Derek i Clif wyruszają w podróż po świecie. Swoje przygody w pięknych miastach
filmują i zamieszczają na wideoblogu. Pewnego wieczora Derek umawia się z
nowo poznaną Audrey, która rani go i zostawia samemu sobie. Od tego momentu w
Dereku zaczynają zachodzić dziwne zmiany. Zyskuje nadludzką siłę, czuje wstręt
do pokarmów, a jego wygląd powoli zaczyna się zmieniać. Początkowo Clif sądzi,
że to objawy tętniaka, zdiagnozowanego jakiś czas temu, ale z czasem nabiera
pewności, że jego przyjaciel został ugryziony przez wampirzycę.

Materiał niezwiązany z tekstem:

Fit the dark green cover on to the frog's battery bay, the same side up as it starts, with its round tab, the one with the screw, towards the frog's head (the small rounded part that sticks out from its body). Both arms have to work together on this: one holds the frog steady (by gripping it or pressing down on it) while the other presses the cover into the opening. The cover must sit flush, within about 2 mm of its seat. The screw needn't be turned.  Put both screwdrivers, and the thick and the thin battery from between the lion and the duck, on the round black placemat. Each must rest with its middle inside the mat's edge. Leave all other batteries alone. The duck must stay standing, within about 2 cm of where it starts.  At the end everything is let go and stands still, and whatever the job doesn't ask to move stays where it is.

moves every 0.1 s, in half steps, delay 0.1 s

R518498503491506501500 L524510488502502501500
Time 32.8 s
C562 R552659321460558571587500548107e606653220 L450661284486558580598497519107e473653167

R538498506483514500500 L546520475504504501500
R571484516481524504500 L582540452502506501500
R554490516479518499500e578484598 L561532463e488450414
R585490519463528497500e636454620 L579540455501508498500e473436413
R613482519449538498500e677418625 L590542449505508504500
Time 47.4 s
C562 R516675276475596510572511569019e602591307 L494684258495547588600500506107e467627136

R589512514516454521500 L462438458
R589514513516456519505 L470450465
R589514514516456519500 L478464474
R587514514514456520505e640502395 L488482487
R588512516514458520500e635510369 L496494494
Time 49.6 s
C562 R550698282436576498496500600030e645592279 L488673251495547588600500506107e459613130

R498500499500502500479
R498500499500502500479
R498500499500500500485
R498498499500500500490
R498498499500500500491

Kanadyjsko-amerykański pełnometrażowy debiut reżyserski, Dereka Lee i Clifa
Prowse’a, w którym wystąpili również w rolach głównych pod własnymi imionami. Film
miał swoją premierę na Międzynarodowym Festiwalu Filmowym w Toronto, gdzie
został doceniony przez jury w kategorii fabularnego debiutu. Początkowo Lee i Prowse
planowali stworzyć serię internetową, złożoną z kilku krótkich filmików, które
fabularnie łączą się w jedną całość. Ale ostatecznie udało im się pozyskać
dotacje na realizację pełnometrażowej produkcji, której sukces pewnie zaskoczył
samych twórców. Krytycy rozpływali się w zachwytach nad między innymi zgrabnym
wykorzystaniem stylistyki found footage
oraz scenografią, a widzowie w większości docenili motyw wampiryzmu,
przedstawiony za pomocą „kręcenia z ręki”.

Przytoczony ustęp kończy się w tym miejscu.